與製造業相比,服務業的典型特征是人力成本是服務業需要支付的主要成本。以美國為例,雇員薪酬相當於國內公司收入總值的近80%。因此,勞動力套利對於推動服務業離岸外包具有更加重要的意義。降低人力成本是國際服務外包的核心內容。價格競爭是使全球勞動力套利茁壯成長的催化劑。在供應過剩年代,公司不再擁有定價影響力。因此,企業必須努力不懈地尋找可以提高效益的新途徑。因此,利用發展中國家低工資勞動力從事服務外包已成為發達國家公司日益迫切的策略。例如,通用電氣、花旗銀行和匯豐等公司的成功案例,在業內形成了較好的示範效果。通用電氣在服務外包上採取70:70:70的戰略,即70%的業務進行外包,70%的業務外包至低成本發展中國家,其中70%的業務外包到印度。日本的軟體外包也不例外。日本經濟產業省的調查表明,節約開發經費是日本企業選擇離岸開發的首要因素,占軟體離岸外包企業數的39.5%。隨著經濟的快速增長以及融人世界經濟體系的程度不斷加深,中國和印度等發展中國家更加重視人力資源開發,加快教育體制改革,增加教育投入,因此這些國家和地區的勞動力構成和質量已經發生了重大變化。中國、印度等新興國家的理工科畢業生人數已經遠遠超過美國。儘管這些國家的教育質量和水平與美國還存在差距,但是中國和其他新興經濟體的勞動力整體質量的提高卻是不容置疑的事實。同樣,受人口下降的影響,日本理工科的學生數趨於減少。由於人手不足,日本軟體工程師大多要承擔超負荷的工作量。中國擁有大量價廉質高的軟體工程師。而且這種人力資源的優勢還將保持相當長一段時間。Shailey Dash(2006)發現一國的人力資本優勢取決於該國高技能勞動力的絕對數量而不是其相對比重。例如,雖然印度與中國相比,受過高等教育的人數占受教育人口總數的比例很低,但其高技能勞動力的絕對數僅次於美國。中國、印度與美國相比,高技能勞動力的工資相對較低,這就進一步說明瞭美國將服務外包到這兩個國家的原因。

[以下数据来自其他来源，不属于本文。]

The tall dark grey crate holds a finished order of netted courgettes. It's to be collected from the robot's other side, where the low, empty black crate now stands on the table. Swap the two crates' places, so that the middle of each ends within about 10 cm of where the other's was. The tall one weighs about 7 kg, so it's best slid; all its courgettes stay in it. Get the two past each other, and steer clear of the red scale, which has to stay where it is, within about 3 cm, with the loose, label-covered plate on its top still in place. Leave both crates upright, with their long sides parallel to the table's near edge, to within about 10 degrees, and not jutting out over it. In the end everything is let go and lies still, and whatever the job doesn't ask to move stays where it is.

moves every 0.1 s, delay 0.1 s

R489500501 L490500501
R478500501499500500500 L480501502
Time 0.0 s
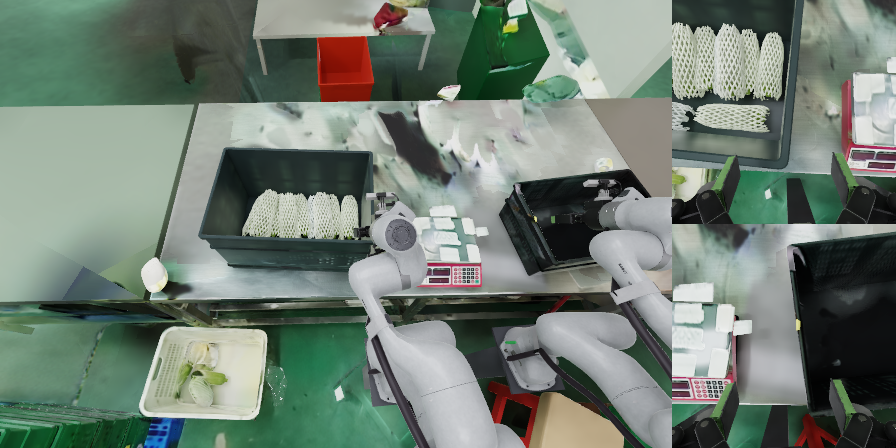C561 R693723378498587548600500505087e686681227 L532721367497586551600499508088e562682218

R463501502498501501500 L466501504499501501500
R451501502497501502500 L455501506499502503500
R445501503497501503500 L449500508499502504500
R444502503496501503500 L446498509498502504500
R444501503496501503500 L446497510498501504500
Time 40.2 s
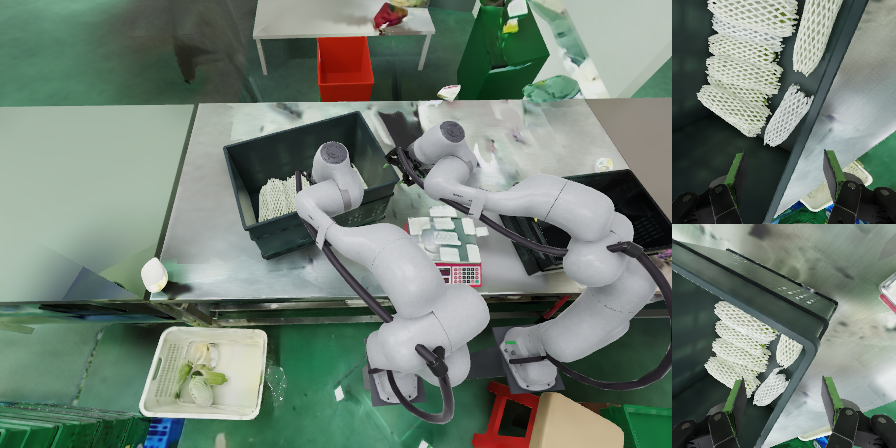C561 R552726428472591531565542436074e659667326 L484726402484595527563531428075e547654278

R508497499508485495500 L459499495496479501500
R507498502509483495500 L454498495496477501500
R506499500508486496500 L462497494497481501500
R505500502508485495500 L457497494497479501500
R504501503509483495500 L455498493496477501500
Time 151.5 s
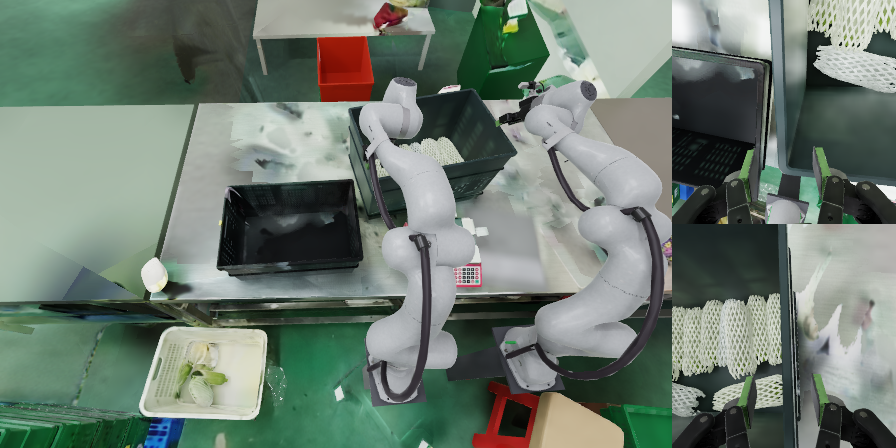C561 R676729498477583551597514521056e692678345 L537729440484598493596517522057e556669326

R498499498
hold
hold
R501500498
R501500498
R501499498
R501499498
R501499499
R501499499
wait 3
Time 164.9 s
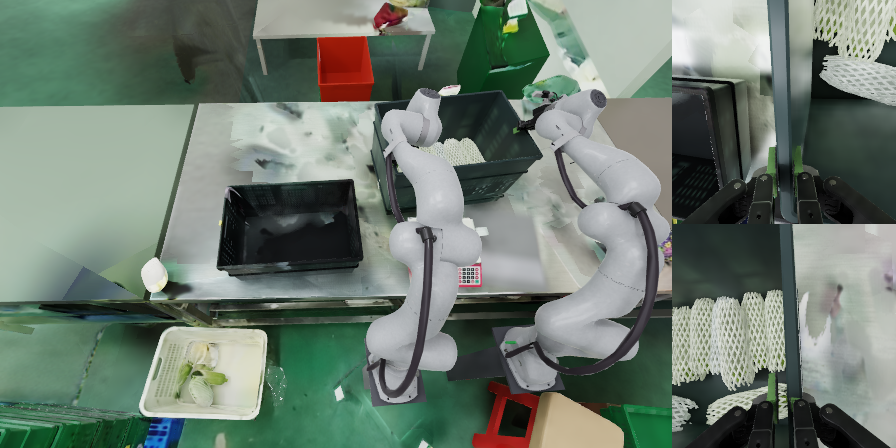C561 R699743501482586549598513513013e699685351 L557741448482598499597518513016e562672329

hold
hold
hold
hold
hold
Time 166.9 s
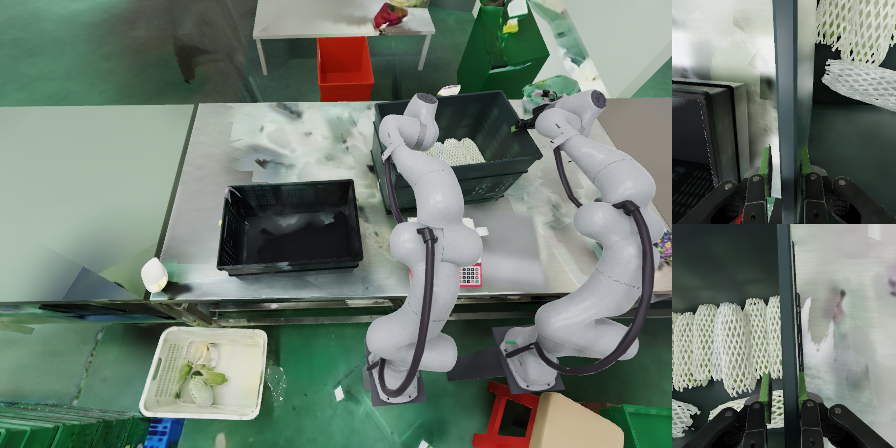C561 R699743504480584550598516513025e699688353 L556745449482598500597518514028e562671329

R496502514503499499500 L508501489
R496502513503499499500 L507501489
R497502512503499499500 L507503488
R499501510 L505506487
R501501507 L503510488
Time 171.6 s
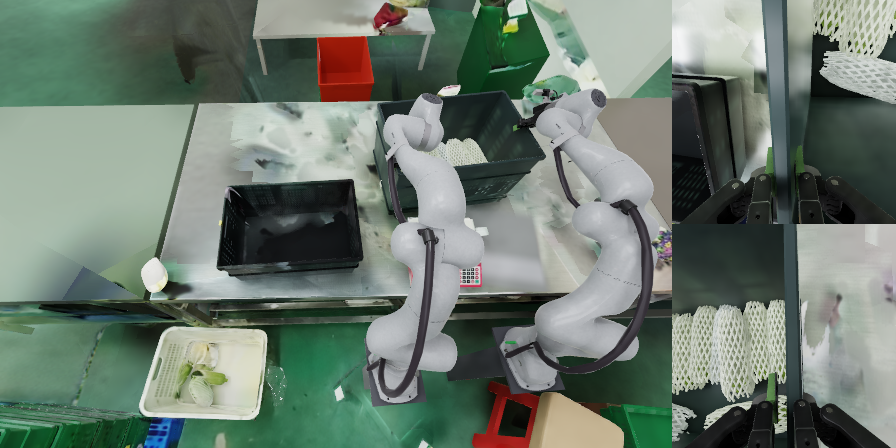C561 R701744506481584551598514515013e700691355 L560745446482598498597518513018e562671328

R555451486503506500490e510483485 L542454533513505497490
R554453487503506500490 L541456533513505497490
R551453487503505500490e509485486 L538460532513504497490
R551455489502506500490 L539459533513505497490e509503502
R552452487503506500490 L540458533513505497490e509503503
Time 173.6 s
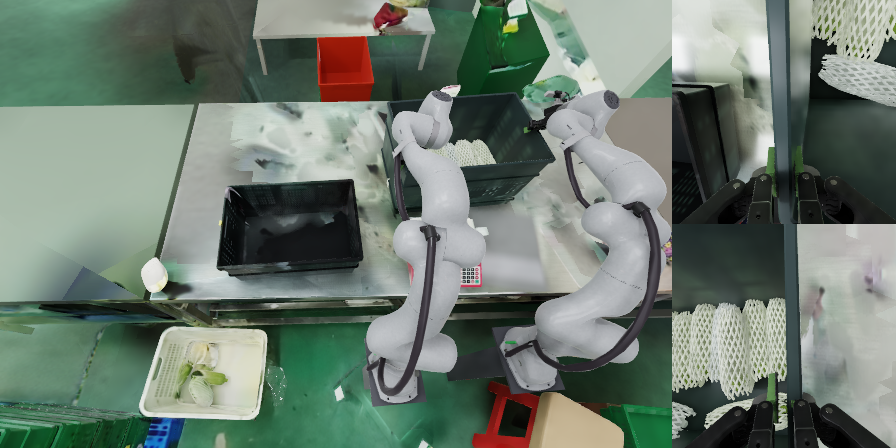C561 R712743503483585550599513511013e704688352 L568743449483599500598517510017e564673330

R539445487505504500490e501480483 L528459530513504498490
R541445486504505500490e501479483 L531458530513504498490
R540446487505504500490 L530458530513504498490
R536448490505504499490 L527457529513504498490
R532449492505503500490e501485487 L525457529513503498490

以服務外包實現勞動力套利可以給發達國家帶來可觀的經濟利益。以航空業為例,麥肯錫研究發現,一家年收入100億美元的航空公司如果把勞動密集型的工作任務(例如機票預定、客戶忠誠度計劃管理和客戶關懷)轉移到人力成本較低而且人才素質相當甚至更高的地區,一年可以節約l億美元左右。盧鋒(2007)同時認為,低收入國家某些勞動力成本優勢,還表現在這類勞動力更容易招聘,並且員工具有較強的工作積極性和自我激勵,因而能夠進一步節省人員招募交易成本,並創造更高勞動生產率。
中國的勞動力優勢推動了全球勞動力套利活動的迅速擴大,從而引發了新保護主義的興起。近年來美歐大量製造業向外轉移,特別是向中國大規模轉移,引起發達國家產業組織對勞動力套利的抗拒。例如,美國全國紡織業協會(NCTO)《2006年紡織業經濟貿易年終回顧》報告稱,僅2006年美國紡織業產量就下降2個百分點,就業下降約7%,約喪失了35000個就業崗位。報告稱中國和越南是美國紡織業的長期威脅。在美國汽車產業,福利開支過大,造成成本壓力,而且這個壓力隨著員工退休而增大。例如,通用在美國每生產一輛車附加在其上的工人福利高達2000多美元,這成為通用出現財務危機的根本原因。為降低成本,通用等汽車公司縮減在北美的生產規模,大舉向中國等發展中國家轉移。2007年9月,美國通用公司7.3萬名工人罷工,罷工參與者為UAW會員,涉及通用在全美的80多個生產或者運營部門。工會稱工人們罷工是因為沒有工作崗位的安全感,他們強烈要求通用公司向工會保證以後通用出品的汽車和卡車系列都要在美國境內的工廠內組裝,而不是將這些工作崗位外包到他國。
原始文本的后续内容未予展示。